IMDB user votes (as of this writing): 12,159
Number of user reviews: 82
User score: 7.3
Westerns, as a genre, have been so extensively theorized by this point that it seems useless to analyze Edwin S. Porter's The Great Train Robbery on the level of genre. Is there anyone, at this point, who is not aware of the role that Westerns have played in America's self-mythologization? We know that they are hyper-masculine, they glorify lawlessness and violence, they divide the world into childish caricatures of good and evil, they perpetuate the nation's gun fetish, and they pander to Americans' collective narcissism regarding Manifest Destiny. The ideological work of the Western is more than just well-worn ground; it's a canyon. Likewise, The Great Train Robbery is widely acknowledged for its many technical innovations, such as camera movement and cross-cutting within a scene. And that is about as far as the scholarship goes on Te Great Train Robbery. There hasn't been a single new thing said about it for decades upon decades; everyone is in agreement on how and why it is important. It is as close as film criticism has ever come to a "finished project".
But this all seems based on the mistaken assumption that The Great Train Robbery was (and is) popular because of its adherence to convention. Let me be clear, TGTR is highly conventional in both concept and execution--the mistake lies in the conception of what those conventions are. There is a school of critical thought--perhaps even the dominant school--that views film as a life-affirming, utopian medium that animates the dead and rejuvenates the staid and the ancient. They are, again, half-right: right that film is utopian, but wrong that this utopia is found in life. The conundrum behind all utopia that no one likes to talk about is the question of its opposition: if utopia were indeed attainable, how could anyone want to stop it? How could it not already exist? The only answer is sabotage, whether out of malice or stupidity. If everyone acted in good faith, or if everyone weren't so darn dumb, then utopia would already be here! So, if the world is to be made perfect, it follows that the visionaries must somehow "fix" the problem of the people who don't want it. Some can be re-educated yes, but if their opposition persists, they must be eliminated. And that means death. Every utopia is ultimately a vision of genocide, one that sweeps disagreement to the side so that a certain faction can implement their agenda. It's for the greater good, and all that.

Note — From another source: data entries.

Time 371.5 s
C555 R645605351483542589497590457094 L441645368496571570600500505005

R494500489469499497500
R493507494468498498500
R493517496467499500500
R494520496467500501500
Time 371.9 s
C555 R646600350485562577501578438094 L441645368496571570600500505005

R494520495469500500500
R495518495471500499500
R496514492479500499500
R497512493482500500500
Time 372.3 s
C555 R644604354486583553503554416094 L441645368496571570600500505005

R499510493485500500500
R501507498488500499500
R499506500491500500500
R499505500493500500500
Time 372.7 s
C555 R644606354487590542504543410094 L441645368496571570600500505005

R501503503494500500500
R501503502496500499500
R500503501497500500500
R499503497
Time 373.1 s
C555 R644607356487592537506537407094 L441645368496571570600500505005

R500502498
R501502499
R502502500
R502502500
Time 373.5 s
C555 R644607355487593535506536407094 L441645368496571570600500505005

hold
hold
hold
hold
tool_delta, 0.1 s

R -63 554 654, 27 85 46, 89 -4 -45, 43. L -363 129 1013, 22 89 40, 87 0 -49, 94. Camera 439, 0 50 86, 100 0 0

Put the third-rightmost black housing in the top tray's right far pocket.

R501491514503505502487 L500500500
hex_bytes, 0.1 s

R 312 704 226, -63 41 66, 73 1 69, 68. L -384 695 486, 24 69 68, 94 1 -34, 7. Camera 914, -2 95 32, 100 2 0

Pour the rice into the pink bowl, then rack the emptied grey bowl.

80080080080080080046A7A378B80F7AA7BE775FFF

The Great Train Robbery is a death cult, with the
film finding ultimate triumph in the complete slaughter of its principal
characters, and subsequently, of the audience as well (via the famous
"shooting the audience" shot.) Unlike A Trip to the Moon, The Great Train Robbery does not imagine a future, but a present; it is not concerned with possibilities, but with imminent inevitabilities. TGTR forecloses the future in favor of an ending, the ending, death. Yet the film finds this finality gleeful and fun, not so much a source of anxiety as one of relief. The bad guys have been caught, they are dead; the guy onscreen has shot you, and now you're dead; and now the movie is over. The film's correspondence between resolution and death makes it a development over the blunt nihilism of Melies' work (The India Rubber Head, for example), which treat death as a meaningless amusement; there is at least a sense here that lives are bounded, that people cannot be endlessly replicated and re-killed through "movie magic", but that they are singular and finite beings who stay dead. Porter offers no hope of salvation through film, no immortality; if anything, he does the opposite, reminding his audience constantly of the oblivion ahead. The Great Train Robbery offers people one life, and in so doing exhorts them to their most realistic chance for utopia: to find one's meaning and purpose while alive, because there's nothing more after this.
Other connections: Edwin S. Porter was yet another cog in the Edison machine that dominated American film at this point; his most famous work otherwise was probably Life of an American Fireman, which was arguably the first film to feature cross-cutting--though, since that was also released in 1903, it will not be featured in this series. Porter would later direct Niagara Falls (1915), which was the first 3D film ever shown to a public audience.
Other most-voted titles of 1903:
2. Alice in Wonderland (Cecil M. Hepworth and Percy Stow | 1,784 votes)
3. Life of an American Fireman (George S. Fleming and Edwin S. Porter | 1,409 votes)
4. The Music Lover (Georges Melies | 1,287 votes)
5. Electrocuting an Elephant (1,062 votes)
6. The Infernal Boiling Pot (Georges Melies | 834 votes)
7. The Gay Shoe Clerk (Edwin S. Porter | 798 votes)
8. The Monster (Georges Melies | 766 votes)
9. Fairyland: A Kingdom of Fairies (Georges Melies | 711 votes)
10. The Cake-Walk Infernal (Georges Melies | 659 votes)
IMDB lists 2,659 titles for the year altogether.